Life since then has changed beyond all recognition for the Basel native.
Now he splits his time between Switzerland and Dubai when he is not trotting the globe.
Back then he had just met his partner, Mirka, at the Sydney Olympics: Now they are married with twin daughters to add a new dimension to their travels.
Back at his first Basel tournament, he reached his first ATP final, and did the same the following year, too. Now he has five home titles amongst a total of 76 and is back to try and win a sixth.
Perhaps it was no surprise that, after a small joke at the expense of an absent Andy Murray—“Don’t Murray, be happy”—the evening’s MC concluded his introduction to Federer with “Welcome home, Roger Federer.”
Some things have probably changed little in all those years. The fan support is unquestioning in this city, but now the No1 in the world draws those fans from across the world. A quick run-down from one of the Swiss fan originals listed countries just across the Rhine, more from those bordering the English Channel and then—a measure of the reach Federer now has since those first steps to the top—individuals from the USA, India, Singapore and the Philippines.

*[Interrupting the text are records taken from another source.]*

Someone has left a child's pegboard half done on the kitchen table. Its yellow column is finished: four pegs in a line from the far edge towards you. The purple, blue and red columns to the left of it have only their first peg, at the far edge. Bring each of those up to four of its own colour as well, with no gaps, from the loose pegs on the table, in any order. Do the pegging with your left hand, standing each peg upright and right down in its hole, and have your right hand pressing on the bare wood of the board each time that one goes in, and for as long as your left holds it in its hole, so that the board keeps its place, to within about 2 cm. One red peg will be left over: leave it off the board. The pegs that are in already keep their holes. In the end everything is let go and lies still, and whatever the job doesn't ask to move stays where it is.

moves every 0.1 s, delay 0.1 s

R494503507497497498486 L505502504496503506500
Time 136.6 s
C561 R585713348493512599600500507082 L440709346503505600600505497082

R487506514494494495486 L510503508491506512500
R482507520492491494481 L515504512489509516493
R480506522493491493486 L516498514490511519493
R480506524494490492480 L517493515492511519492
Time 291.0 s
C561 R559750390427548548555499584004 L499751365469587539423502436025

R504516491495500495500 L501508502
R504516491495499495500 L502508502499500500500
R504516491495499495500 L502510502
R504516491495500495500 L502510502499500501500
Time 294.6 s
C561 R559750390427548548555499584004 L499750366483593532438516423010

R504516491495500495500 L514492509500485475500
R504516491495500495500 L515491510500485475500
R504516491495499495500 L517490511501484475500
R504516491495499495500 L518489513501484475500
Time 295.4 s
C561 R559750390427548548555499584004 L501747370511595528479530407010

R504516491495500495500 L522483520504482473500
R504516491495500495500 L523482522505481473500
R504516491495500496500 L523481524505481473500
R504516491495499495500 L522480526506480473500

This year is more testing than most, as Federer also has a remarkable run in 2011 to live up to. Basel marked the start of a run of titles beginning in Switzerland, went on to his first Paris Masters and concluded with defence of his World Tour Finals crown.

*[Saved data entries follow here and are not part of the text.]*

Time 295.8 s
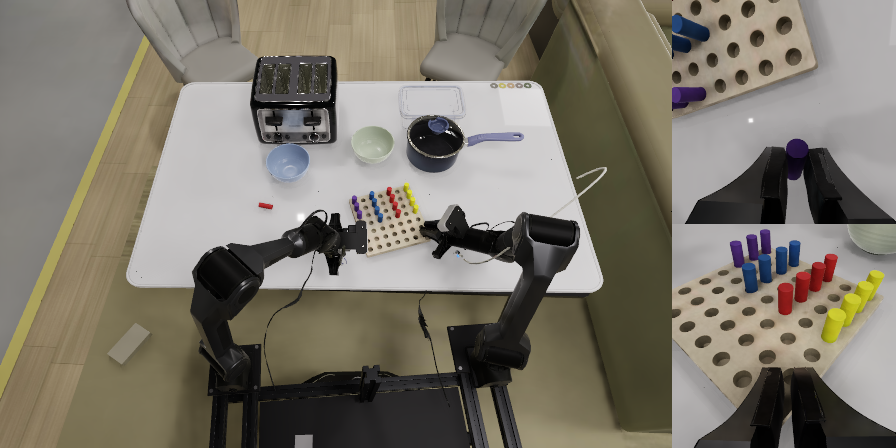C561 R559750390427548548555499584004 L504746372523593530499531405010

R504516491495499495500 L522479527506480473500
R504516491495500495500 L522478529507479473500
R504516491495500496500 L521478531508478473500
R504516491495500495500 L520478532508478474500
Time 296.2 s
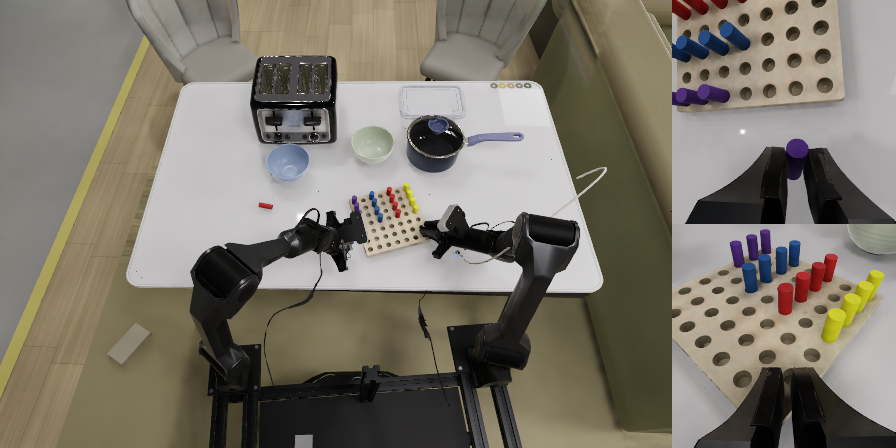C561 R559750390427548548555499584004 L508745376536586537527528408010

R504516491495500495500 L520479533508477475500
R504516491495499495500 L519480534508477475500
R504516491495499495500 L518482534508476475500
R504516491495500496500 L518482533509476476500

Not content with that, he extended his unbroken indoor run in Rotterdam and is hoping to continue that run this week—and claim his seventh title of the year.
But what were his chances or such a repeat when the one-week break between Paris and London has now been removed: Is it possible to do the triple again?
“I think it’s possible, but then again it’s tough,” he explains to me. “It all depends on how tough and how much you play, how the scheduling is, who are the opponents, and then maybe get a chance to get on a run.
“But that shouldn’t be my goal right now, to win all three again. The goal is first to see how I play here, whether I go to Paris or not, and take it from there. Of course I want to play well at the WTFs, there’s no question about that. It’s the highlight of the end of the season and, in my opinion, one of the biggest events we have in the sport…There’s still a lot on the line, and right now I have to think day by day. It’s simple, it’s pretty routine, but it’s my only way to handle these next couple of crazy weeks.”
That dream run did not look entirely secure early on in his opener. He faced fellow 31-year-old, German Benjamin Becker who, on paper at least, was a more straightforward proposition than his scheduled opponent. Jeremy Chardy was the highest non-seeded player in Basel and is a contender for the Most Improved Player Award after climbing from 103 to 31 this season, but the Frenchman had to withdraw with injury.
It began well enough, with Federer winning the first point of the match to cheers that suggested he had already won the match.
And he looked well on the way to doing so as the German took the next 10 minutes to hold serve. But from there on, neither man seemed able to find their rhythm and Federer faced a break point in the eighth game. He survived but the match edged towards what looked like an inevitable tie-break before Federer—one banana consumed at the change of ends—brought up a couple of break points and Becker double faulted. The break and the set went, 7-5, to the Swiss.
It had taken an hour, and it briefly looked destined to extend to three sets as well, when Becker broke the Federer serve to 15 for a 3-2 lead in the second set.
That was enough for the Swiss clockwork to glide into gear. Federer immediately broke back to love with his signature off-forehand cross-court winner, and Becker could not win another game. Federer held to love, broke Becker to lead 5-3 and then served out to love with a clutch of aces.
Of course, this being Basel, it was foolish to consider any other result in any other style. The second set had taken 28 minutes, produced six aces but brought his tally of converted break points to just three from 12. He afterwards admitted that some adjustments were needed:
“I should have taken some of the break points I had, maybe didn’t play with enough initiative: Some routine things to iron out, but that can happen in the first round. And he did serve well when it was important, credit to him.”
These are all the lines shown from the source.